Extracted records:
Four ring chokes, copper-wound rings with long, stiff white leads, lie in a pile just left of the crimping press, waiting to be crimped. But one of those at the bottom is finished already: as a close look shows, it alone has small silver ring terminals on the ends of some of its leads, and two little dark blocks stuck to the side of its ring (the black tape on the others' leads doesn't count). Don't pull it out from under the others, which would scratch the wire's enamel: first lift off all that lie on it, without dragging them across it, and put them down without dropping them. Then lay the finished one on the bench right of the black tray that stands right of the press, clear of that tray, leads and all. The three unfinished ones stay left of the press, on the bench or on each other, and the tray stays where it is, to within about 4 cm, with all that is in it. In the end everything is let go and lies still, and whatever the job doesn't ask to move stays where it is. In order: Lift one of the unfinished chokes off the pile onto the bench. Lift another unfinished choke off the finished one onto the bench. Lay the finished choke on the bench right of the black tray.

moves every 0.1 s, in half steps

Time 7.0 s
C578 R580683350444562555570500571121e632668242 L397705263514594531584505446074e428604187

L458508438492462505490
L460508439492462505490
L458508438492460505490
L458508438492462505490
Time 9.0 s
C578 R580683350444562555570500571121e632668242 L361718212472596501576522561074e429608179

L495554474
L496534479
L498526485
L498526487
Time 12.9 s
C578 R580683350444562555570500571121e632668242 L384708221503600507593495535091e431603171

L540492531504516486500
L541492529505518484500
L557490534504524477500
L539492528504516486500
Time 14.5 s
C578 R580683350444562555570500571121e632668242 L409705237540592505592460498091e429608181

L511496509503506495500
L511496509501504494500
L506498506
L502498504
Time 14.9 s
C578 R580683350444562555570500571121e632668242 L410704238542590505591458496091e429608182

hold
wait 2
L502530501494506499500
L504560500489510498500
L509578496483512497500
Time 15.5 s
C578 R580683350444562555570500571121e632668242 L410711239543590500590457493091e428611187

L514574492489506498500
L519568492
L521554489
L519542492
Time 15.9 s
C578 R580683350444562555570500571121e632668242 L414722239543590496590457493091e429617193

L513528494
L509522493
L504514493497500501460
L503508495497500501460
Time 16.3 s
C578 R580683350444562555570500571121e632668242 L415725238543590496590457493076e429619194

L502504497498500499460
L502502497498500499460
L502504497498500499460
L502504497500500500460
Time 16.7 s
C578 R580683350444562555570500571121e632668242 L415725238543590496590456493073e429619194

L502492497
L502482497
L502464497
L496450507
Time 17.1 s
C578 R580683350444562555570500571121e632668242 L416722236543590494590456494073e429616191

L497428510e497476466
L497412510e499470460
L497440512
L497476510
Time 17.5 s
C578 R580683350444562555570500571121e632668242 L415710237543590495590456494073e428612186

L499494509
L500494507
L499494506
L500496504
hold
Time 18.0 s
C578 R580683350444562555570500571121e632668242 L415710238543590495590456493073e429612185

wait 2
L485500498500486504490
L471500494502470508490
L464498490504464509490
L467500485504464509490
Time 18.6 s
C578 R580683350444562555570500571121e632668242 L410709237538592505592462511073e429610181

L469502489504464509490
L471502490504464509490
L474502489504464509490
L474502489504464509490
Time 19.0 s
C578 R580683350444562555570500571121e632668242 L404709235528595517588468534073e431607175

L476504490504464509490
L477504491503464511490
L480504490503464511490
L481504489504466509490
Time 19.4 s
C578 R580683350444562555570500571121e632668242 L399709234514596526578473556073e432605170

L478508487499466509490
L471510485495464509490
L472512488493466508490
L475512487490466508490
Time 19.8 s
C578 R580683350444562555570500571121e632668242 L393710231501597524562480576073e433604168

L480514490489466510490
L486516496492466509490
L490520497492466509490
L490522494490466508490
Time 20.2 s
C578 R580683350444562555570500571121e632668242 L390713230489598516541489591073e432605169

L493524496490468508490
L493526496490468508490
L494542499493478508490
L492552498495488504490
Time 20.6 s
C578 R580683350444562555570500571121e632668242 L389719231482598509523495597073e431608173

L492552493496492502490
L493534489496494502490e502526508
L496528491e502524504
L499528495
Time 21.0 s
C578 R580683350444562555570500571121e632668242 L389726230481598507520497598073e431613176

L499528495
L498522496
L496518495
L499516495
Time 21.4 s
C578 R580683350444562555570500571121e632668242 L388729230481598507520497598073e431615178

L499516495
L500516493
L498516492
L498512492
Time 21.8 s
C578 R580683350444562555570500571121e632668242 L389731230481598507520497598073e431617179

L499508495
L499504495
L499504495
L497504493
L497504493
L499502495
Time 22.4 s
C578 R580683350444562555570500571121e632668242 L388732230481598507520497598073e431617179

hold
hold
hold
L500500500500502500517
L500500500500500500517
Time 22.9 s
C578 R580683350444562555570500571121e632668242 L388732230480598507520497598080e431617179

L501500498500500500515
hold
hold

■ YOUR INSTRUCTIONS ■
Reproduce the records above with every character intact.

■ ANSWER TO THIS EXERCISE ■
Four ring chokes, copper-wound rings with long, stiff white leads, lie in a pile just left of the crimping press, waiting to be crimped. But one of those at the bottom is finished already: as a close look shows, it alone has small silver ring terminals on the ends of some of its leads, and two little dark blocks stuck to the side of its ring (the black tape on the others' leads doesn't count). Don't pull it out from under the others, which would scratch the wire's enamel: first lift off all that lie on it, without dragging them across it, and put them down without dropping them. Then lay the finished one on the bench right of the black tray that stands right of the press, clear of that tray, leads and all. The three unfinished ones stay left of the press, on the bench or on each other, and the tray stays where it is, to within about 4 cm, with all that is in it. In the end everything is let go and lies still, and whatever the job doesn't ask to move stays where it is. In order: Lift one of the unfinished chokes off the pile onto the bench. Lift another unfinished choke off the finished one onto the bench. Lay the finished choke on the bench right of the black tray.

moves every 0.1 s, in half steps

Time 7.0 s
C578 R580683350444562555570500571121e632668242 L397705263514594531584505446074e428604187

L458508438492462505490
L460508439492462505490
L458508438492460505490
L458508438492462505490
Time 9.0 s
C578 R580683350444562555570500571121e632668242 L361718212472596501576522561074e429608179

L495554474
L496534479
L498526485
L498526487
Time 12.9 s
C578 R580683350444562555570500571121e632668242 L384708221503600507593495535091e431603171

L540492531504516486500
L541492529505518484500
L557490534504524477500
L539492528504516486500
Time 14.5 s
C578 R580683350444562555570500571121e632668242 L409705237540592505592460498091e429608181

L511496509503506495500
L511496509501504494500
L506498506
L502498504
Time 14.9 s
C578 R580683350444562555570500571121e632668242 L410704238542590505591458496091e429608182

hold
wait 2
L502530501494506499500
L504560500489510498500
L509578496483512497500
Time 15.5 s
C578 R580683350444562555570500571121e632668242 L410711239543590500590457493091e428611187

L514574492489506498500
L519568492
L521554489
L519542492
Time 15.9 s
C578 R580683350444562555570500571121e632668242 L414722239543590496590457493091e429617193

L513528494
L509522493
L504514493497500501460
L503508495497500501460
Time 16.3 s
C578 R580683350444562555570500571121e632668242 L415725238543590496590457493076e429619194

L502504497498500499460
L502502497498500499460
L502504497498500499460
L502504497500500500460
Time 16.7 s
C578 R580683350444562555570500571121e632668242 L415725238543590496590456493073e429619194

L502492497
L502482497
L502464497
L496450507
Time 17.1 s
C578 R580683350444562555570500571121e632668242 L416722236543590494590456494073e429616191

L497428510e497476466
L497412510e499470460
L497440512
L497476510
Time 17.5 s
C578 R580683350444562555570500571121e632668242 L415710237543590495590456494073e428612186

L499494509
L500494507
L499494506
L500496504
hold
Time 18.0 s
C578 R580683350444562555570500571121e632668242 L415710238543590495590456493073e429612185

wait 2
L485500498500486504490
L471500494502470508490
L464498490504464509490
L467500485504464509490
Time 18.6 s
C578 R580683350444562555570500571121e632668242 L410709237538592505592462511073e429610181

L469502489504464509490
L471502490504464509490
L474502489504464509490
L474502489504464509490
Time 19.0 s
C578 R580683350444562555570500571121e632668242 L404709235528595517588468534073e431607175

L476504490504464509490
L477504491503464511490
L480504490503464511490
L481504489504466509490
Time 19.4 s
C578 R580683350444562555570500571121e632668242 L399709234514596526578473556073e432605170

L478508487499466509490
L471510485495464509490
L472512488493466508490
L475512487490466508490
Time 19.8 s
C578 R580683350444562555570500571121e632668242 L393710231501597524562480576073e433604168

L480514490489466510490
L486516496492466509490
L490520497492466509490
L490522494490466508490
Time 20.2 s
C578 R580683350444562555570500571121e632668242 L390713230489598516541489591073e432605169

L493524496490468508490
L493526496490468508490
L494542499493478508490
L492552498495488504490
Time 20.6 s
C578 R580683350444562555570500571121e632668242 L389719231482598509523495597073e431608173

L492552493496492502490
L493534489496494502490e502526508
L496528491e502524504
L499528495
Time 21.0 s
C578 R580683350444562555570500571121e632668242 L389726230481598507520497598073e431613176

L499528495
L498522496
L496518495
L499516495
Time 21.4 s
C578 R580683350444562555570500571121e632668242 L388729230481598507520497598073e431615178

L499516495
L500516493
L498516492
L498512492
Time 21.8 s
C578 R580683350444562555570500571121e632668242 L389731230481598507520497598073e431617179

L499508495
L499504495
L499504495
L497504493
L497504493
L499502495
Time 22.4 s
C578 R580683350444562555570500571121e632668242 L388732230481598507520497598073e431617179

hold
hold
hold
L500500500500502500517
L500500500500500500517
Time 22.9 s
C578 R580683350444562555570500571121e632668242 L388732230480598507520497598080e431617179

L501500498500500500515
hold
hold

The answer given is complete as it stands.